The pandemic has drastically altered how employees engage with the workplace. According to data from the U.S. Census Bureau, the number of people working from home tripled between 2019 and 2021. While this was initially spurred by necessity, many companies continued to offer remote and hybrid work schedules even as the immediate threat of COVID-19 waned.

Proponents cite increased productivity, flexibility and the promise of a better work-life balance. Others counter that working from home has eroded culture, making it harder for employees to collaborate and for younger leaders to grow.

Whether or not the trend continues, three years of virtual operations have left their mark on the workforce. What does this mean for tomorrow’s leaders?

The Culture Problem

Traditionally, the in-person office environment allowed for a significant degree of spontaneity. Supervisors could loop their team members into impromptu conversations or enlist them to interface with clients. Besides depriving employees of chances to tackle new challenges, remote work conditions have made it tough to support growth in junior and mid-level professionals.

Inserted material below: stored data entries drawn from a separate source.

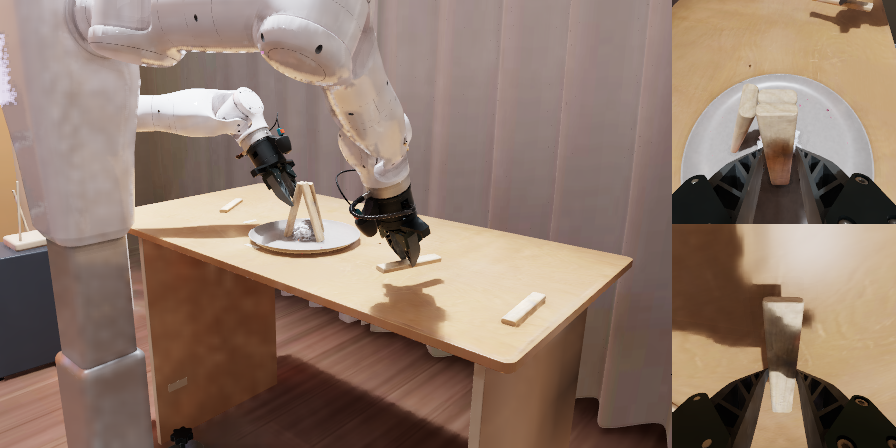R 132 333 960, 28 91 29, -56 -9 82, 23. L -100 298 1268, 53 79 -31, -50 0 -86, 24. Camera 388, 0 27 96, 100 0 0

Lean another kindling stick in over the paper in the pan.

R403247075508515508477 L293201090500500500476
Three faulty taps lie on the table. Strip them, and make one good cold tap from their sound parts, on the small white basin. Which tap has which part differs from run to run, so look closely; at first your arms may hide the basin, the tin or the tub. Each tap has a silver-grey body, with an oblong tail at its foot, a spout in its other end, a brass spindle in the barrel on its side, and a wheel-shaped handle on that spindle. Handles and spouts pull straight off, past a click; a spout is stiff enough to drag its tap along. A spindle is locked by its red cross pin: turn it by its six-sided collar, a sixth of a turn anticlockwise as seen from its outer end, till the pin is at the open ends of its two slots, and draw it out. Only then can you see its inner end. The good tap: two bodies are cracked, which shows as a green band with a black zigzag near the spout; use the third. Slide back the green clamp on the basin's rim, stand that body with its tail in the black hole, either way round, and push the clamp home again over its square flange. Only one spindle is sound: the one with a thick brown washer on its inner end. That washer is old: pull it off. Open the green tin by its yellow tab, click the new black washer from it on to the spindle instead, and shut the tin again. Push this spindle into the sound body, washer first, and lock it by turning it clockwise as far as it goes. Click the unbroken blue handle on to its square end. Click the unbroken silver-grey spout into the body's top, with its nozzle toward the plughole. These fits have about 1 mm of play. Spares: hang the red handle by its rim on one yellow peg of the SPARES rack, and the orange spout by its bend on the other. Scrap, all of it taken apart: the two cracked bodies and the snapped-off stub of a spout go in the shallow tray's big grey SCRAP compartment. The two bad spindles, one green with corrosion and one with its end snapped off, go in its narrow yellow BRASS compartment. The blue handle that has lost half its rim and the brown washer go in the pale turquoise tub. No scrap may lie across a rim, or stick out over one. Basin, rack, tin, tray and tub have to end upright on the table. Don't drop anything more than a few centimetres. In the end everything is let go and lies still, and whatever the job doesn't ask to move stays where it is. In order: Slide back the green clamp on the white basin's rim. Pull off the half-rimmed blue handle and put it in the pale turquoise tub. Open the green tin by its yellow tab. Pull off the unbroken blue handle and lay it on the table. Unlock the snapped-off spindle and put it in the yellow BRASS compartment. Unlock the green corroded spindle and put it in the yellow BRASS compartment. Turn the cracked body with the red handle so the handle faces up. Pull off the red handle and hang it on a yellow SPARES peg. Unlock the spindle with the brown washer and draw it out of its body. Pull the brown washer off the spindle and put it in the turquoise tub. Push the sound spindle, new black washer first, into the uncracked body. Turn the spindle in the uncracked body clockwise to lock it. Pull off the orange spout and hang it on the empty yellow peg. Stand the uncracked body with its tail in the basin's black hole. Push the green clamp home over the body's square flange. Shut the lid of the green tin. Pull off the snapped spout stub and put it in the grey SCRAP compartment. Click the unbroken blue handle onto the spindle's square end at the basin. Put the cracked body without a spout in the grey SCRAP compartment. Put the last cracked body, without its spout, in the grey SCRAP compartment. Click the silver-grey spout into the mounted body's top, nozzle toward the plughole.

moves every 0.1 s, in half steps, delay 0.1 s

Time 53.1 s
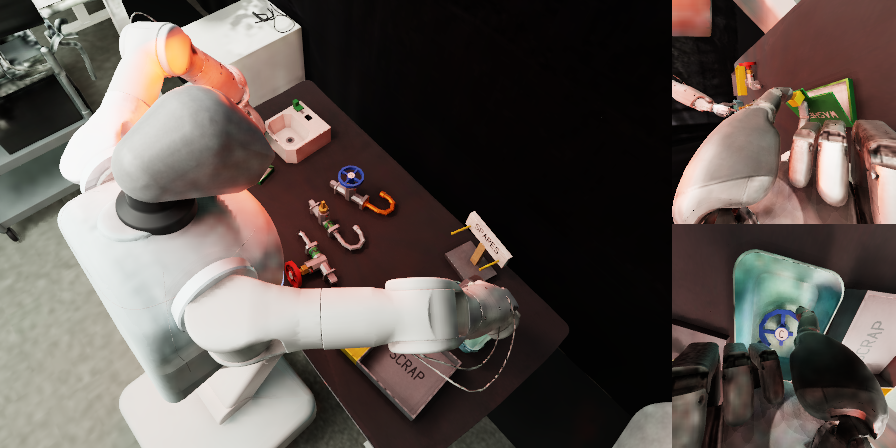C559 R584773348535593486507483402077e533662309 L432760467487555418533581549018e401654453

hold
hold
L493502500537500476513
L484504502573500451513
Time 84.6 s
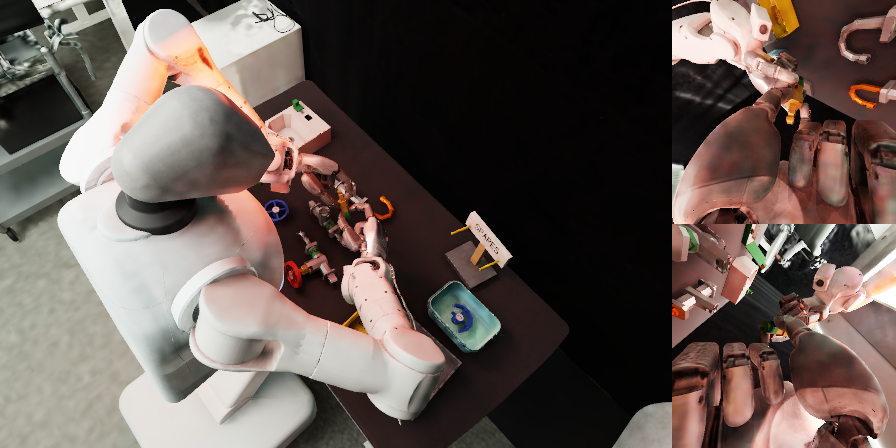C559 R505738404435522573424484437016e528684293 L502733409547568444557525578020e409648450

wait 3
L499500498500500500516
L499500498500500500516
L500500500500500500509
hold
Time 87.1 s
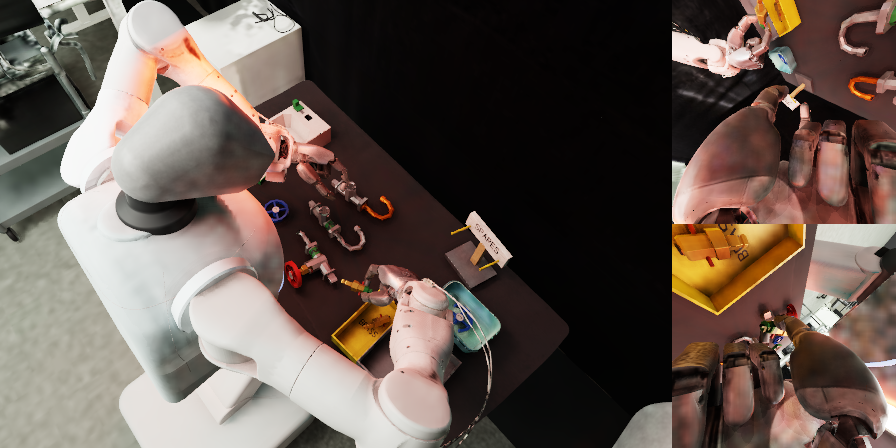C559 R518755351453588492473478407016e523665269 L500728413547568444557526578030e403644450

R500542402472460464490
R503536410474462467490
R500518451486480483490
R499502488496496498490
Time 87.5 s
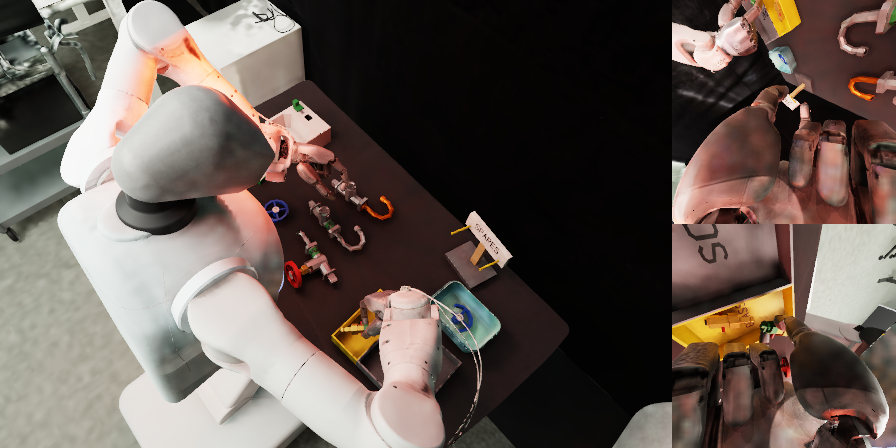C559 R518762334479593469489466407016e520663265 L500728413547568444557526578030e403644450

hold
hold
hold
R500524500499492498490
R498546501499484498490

The soft skills we recognize as key for leaders — like empathy, active listening and consensus building — lend themselves to one-on-one interactions. Senior leaders often report difficulties motivating and mentoring their teams when connection is limited to video calls.

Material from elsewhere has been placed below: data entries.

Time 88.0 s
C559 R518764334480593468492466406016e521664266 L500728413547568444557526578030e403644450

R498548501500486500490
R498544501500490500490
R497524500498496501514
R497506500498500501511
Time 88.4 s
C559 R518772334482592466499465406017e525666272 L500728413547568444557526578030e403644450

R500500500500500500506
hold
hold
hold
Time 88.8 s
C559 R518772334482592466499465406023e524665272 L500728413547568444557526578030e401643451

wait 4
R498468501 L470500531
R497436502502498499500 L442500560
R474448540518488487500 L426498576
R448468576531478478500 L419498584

These issues also impact the overall work environment. With fewer opportunities for organic exchanges, leaders are struggling to foster camaraderie and teamwork. Company culture becomes tangible when values are seen in action — not just heard.

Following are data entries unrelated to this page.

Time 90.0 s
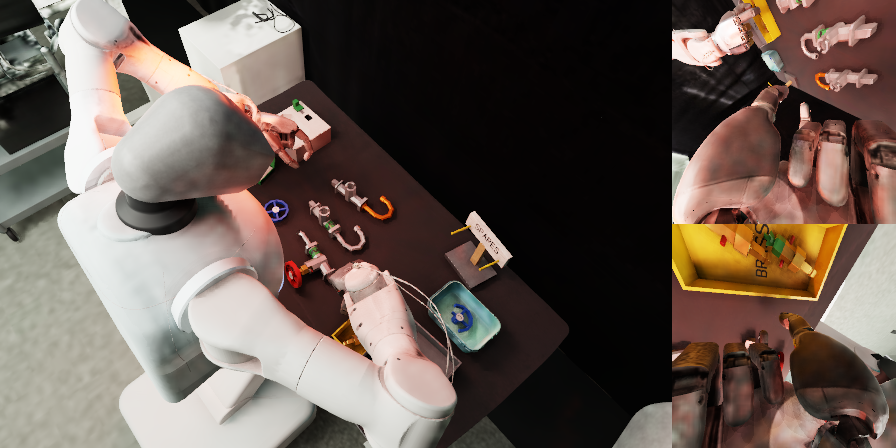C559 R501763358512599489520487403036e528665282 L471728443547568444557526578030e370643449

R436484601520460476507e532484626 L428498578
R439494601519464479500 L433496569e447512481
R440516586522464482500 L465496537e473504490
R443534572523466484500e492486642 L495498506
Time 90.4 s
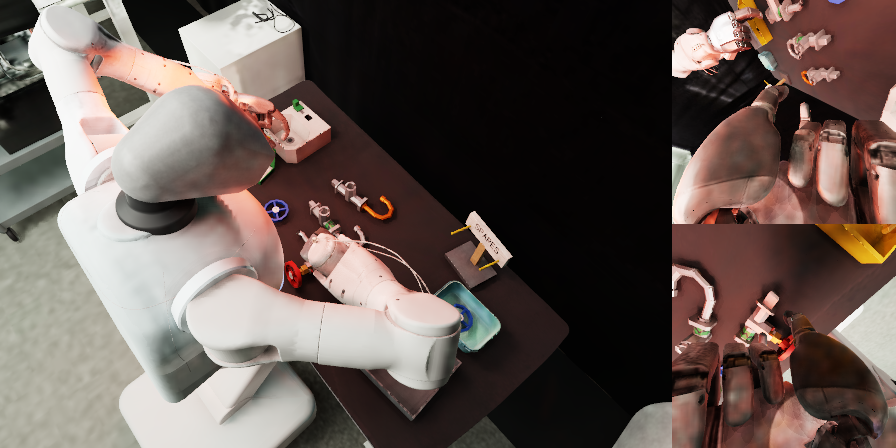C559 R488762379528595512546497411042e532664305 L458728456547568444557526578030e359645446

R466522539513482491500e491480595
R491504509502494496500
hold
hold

New research suggests that these concerns are broadly shared across the private sector. A recent report from the U.S. Bureau of Labor Statistics found that between August and September of 2022, 72.5% of private-sector establishments had little to no telework. This is a notable rise from 60.1% between July and September of 2021.

The Right Fit

At Townsend Search Group, we consider leadership skills to be as important in an executive search as technical acumen. When assessing candidates, we first ensure they have the expertise and experience to succeed in the position. However, we then spend as much time — if not more — evaluating cultural fit, leadership philosophy and emotional intelligence.

We seek out individuals who can speak to examples of navigating conflict, addressing internal issues and motivating the people they supervise.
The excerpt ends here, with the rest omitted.